Some studies have reported that pioglitazone improves the vascular functions (i.e., endothelial function and/or arterial stiffness) independent of its effect on glycemia control [8, 9]. It is believed that these beneficial effects may have derived from the anti-inflammatory and/or anti-oxidant effects of pioglitazone. While experimental studies have reported a similar beneficial effect of the DPP4 inhibitors on the vascular functions [11], two single-center studies could not confirm the beneficial effect in clinical settings [26, 27]. Furthermore, no beneficial effect of sitagliptin per se on the arterial stiffness, independent of its effect on the glycemic control, was observed in the present multicenter study either. However, in one reported study by Matsubara et al., a DPP4 inhibitor was shown to improve the endothelial function [28]. Improved endothelial function may affect the arterial stiffness, therefore, a prospective study with a long follow-up duration (more than 2 years) is proposed to clarify whether sitagliptin may exert a beneficial effect on the arterial stiffness, independent of its effect on the glycemic control.

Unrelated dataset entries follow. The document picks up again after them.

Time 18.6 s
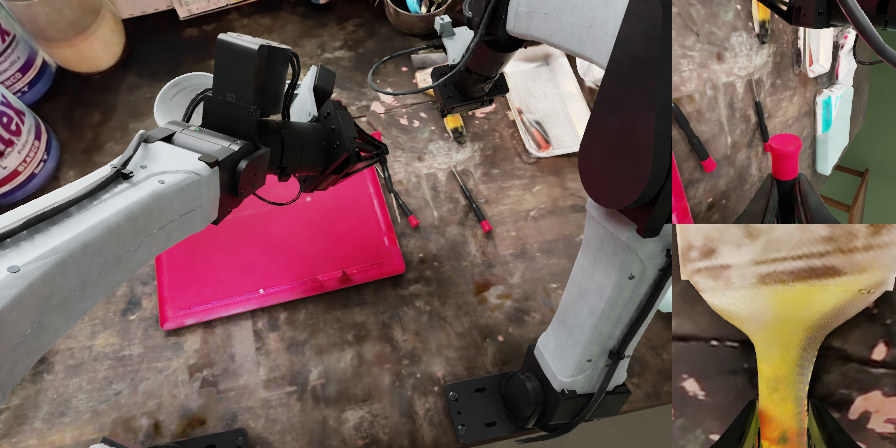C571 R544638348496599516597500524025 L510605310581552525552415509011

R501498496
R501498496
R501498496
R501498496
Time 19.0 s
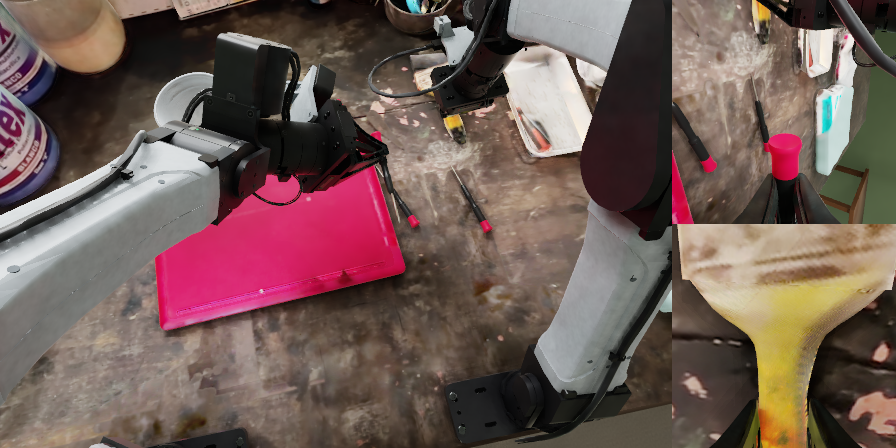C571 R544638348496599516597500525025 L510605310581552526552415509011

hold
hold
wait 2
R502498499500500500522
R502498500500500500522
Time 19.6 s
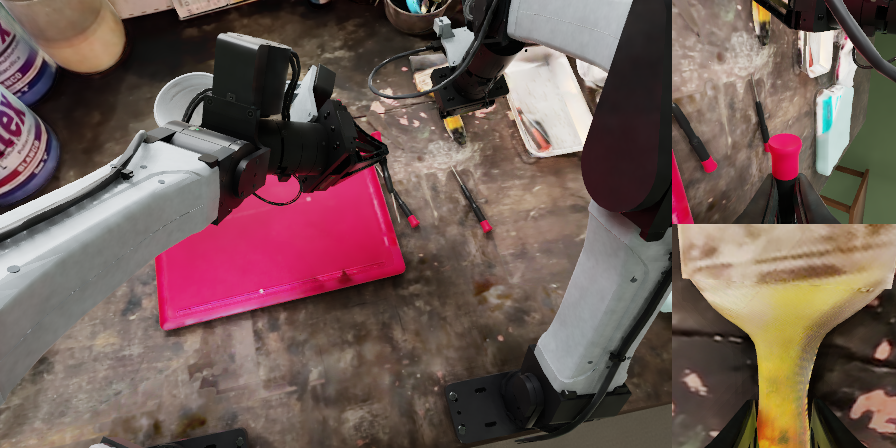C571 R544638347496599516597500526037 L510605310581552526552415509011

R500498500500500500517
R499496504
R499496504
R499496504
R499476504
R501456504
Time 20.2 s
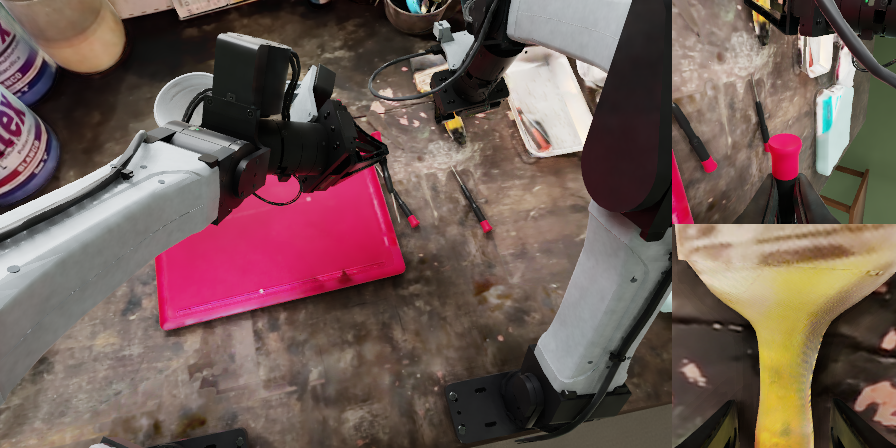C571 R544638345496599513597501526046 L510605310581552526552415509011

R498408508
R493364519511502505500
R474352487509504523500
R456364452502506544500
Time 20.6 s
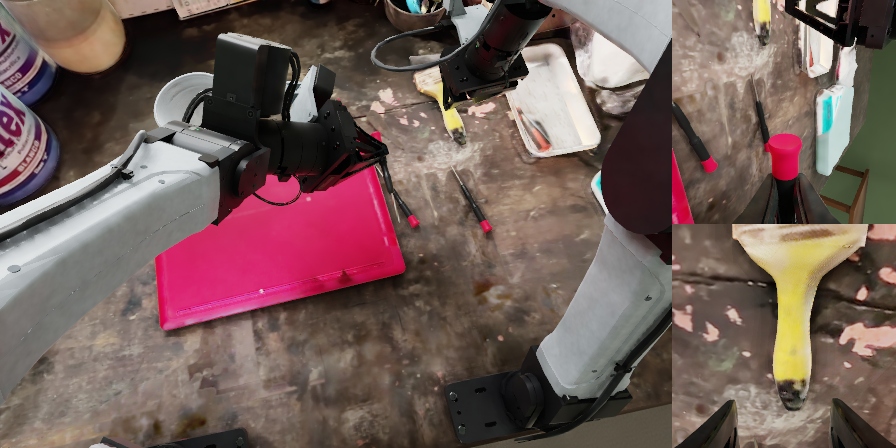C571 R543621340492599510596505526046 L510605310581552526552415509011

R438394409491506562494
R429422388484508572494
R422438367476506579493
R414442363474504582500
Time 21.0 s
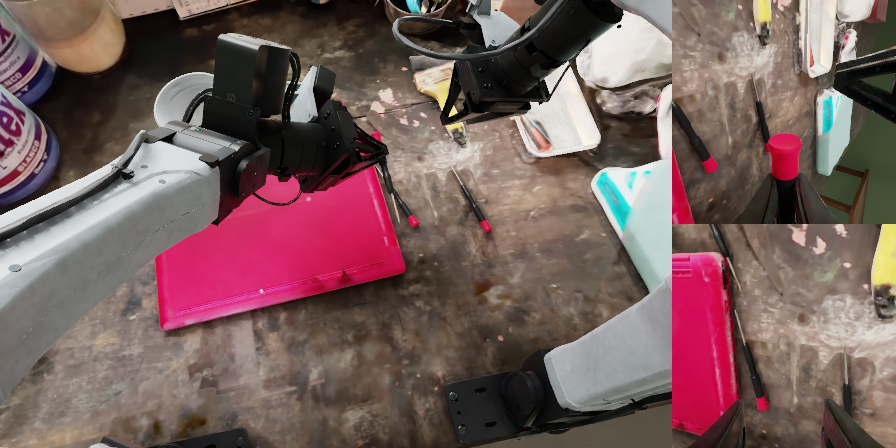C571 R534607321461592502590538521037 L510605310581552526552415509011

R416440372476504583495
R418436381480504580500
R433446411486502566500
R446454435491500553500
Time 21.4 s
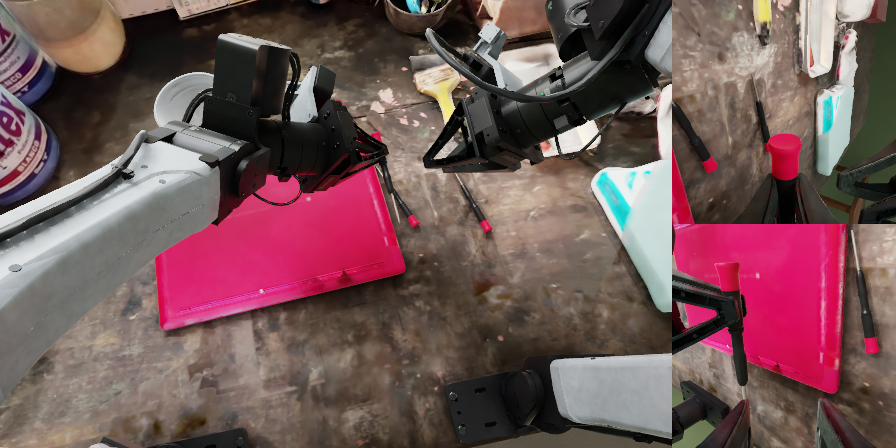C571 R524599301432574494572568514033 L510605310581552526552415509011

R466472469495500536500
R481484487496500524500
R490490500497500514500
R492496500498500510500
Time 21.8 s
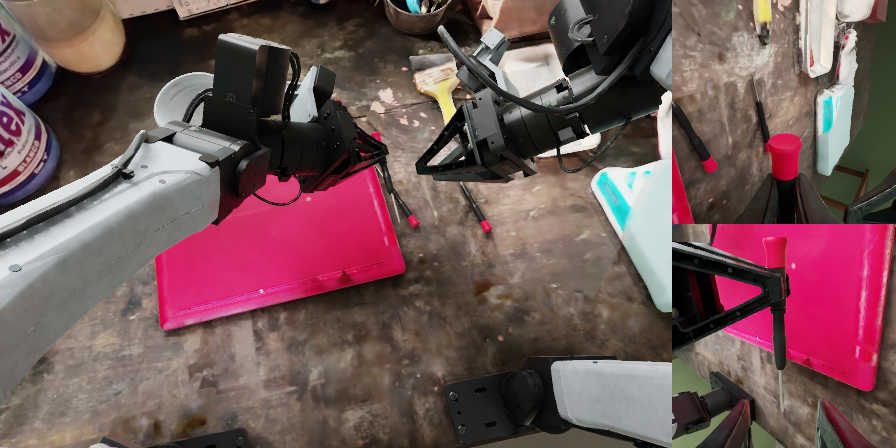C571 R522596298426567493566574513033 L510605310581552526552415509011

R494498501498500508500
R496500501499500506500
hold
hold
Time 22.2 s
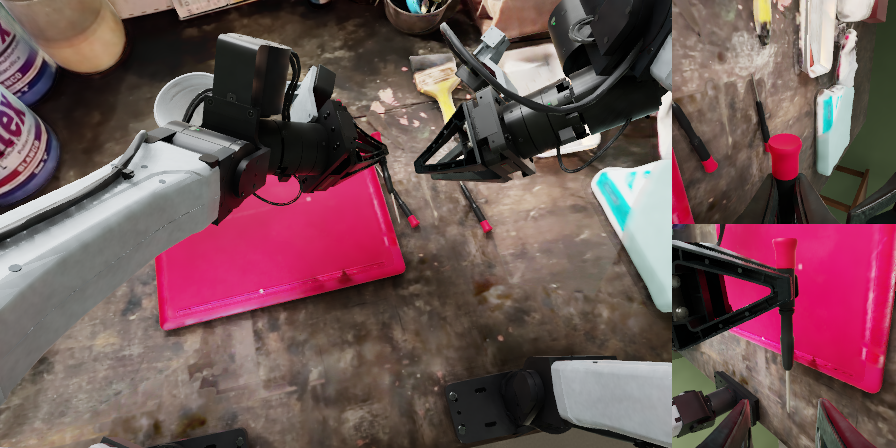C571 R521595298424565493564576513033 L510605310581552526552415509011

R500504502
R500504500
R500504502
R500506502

While the TECOS study and EXAMINE study failed to confirm improvement of the cardiovascular outcomes by DPP-4 inhibitor treatment [29], the study period in both of these studies was less than 3 years. Some studies have already demonstrated that DPP-4 inhibitor treatment yields beneficial effects on abnormalities related to cardiovascular disease [30, 31]. Increased arterial stiffness is also an independent risk factor for future cardiovascular events [1, 2, 4]. Thus, further studies with long follow-up periods are needed to examine the effects of DPP-4 inhibitor treatment on the cardiovascular outcomes.

Study limitations

The present study had some limitations, as follows; (1) The present study was a sub-analysis of PROLOGUE study, and therefore, the CONSORT statement could not be compliant [32]; (2) while the baPWV reflects the stiffness of the middle-to-large arteries, stiffness of the large arteries is thought to be a cardiovascular risk factor. Thus, the beneficial effect of good glycemic control on the progression of large arterial stiffness needs to be examined using the carotid-femoral PWV [1, 4, 18]; (3) The present study was a sub-analysis of the PROLOGUE study, therefore, the number of study subjects (especially the number of subjects with poor glycemic control) was relatively small, and some of them could not obtain data completely. Confirmation of the results of the present study in a larger number of study subjects and also in subjects of other ethnicities is proposed; (4) We could not explore the mechanisms underlying the significant elevation of the serum MDA-LDL concentrations in the subjects with good glycemic control in this study.

Conclusion

While the present study could not confirm the beneficial effect of sitagliptin per se on the arterial stiffness, good glycemic control (HbA1c <7.0) appears to be beneficial for delaying the annual progression of arterial stiffness. Increased arterial stiffness is thought to contribute to the occurrence of future cardiovascular events via several mechanisms such as increase in cardiac afterload, impaired coronary blood flow, microvascular damage (i.e., pulsatile nephropathy and encephalopathy) and/or atherogenic actions. The next logical step would be to clarify whether the attenuated progression of arterial stiffness associated with sustained good glycemic control might also be associated with a reduced risk of future cardiovascular events.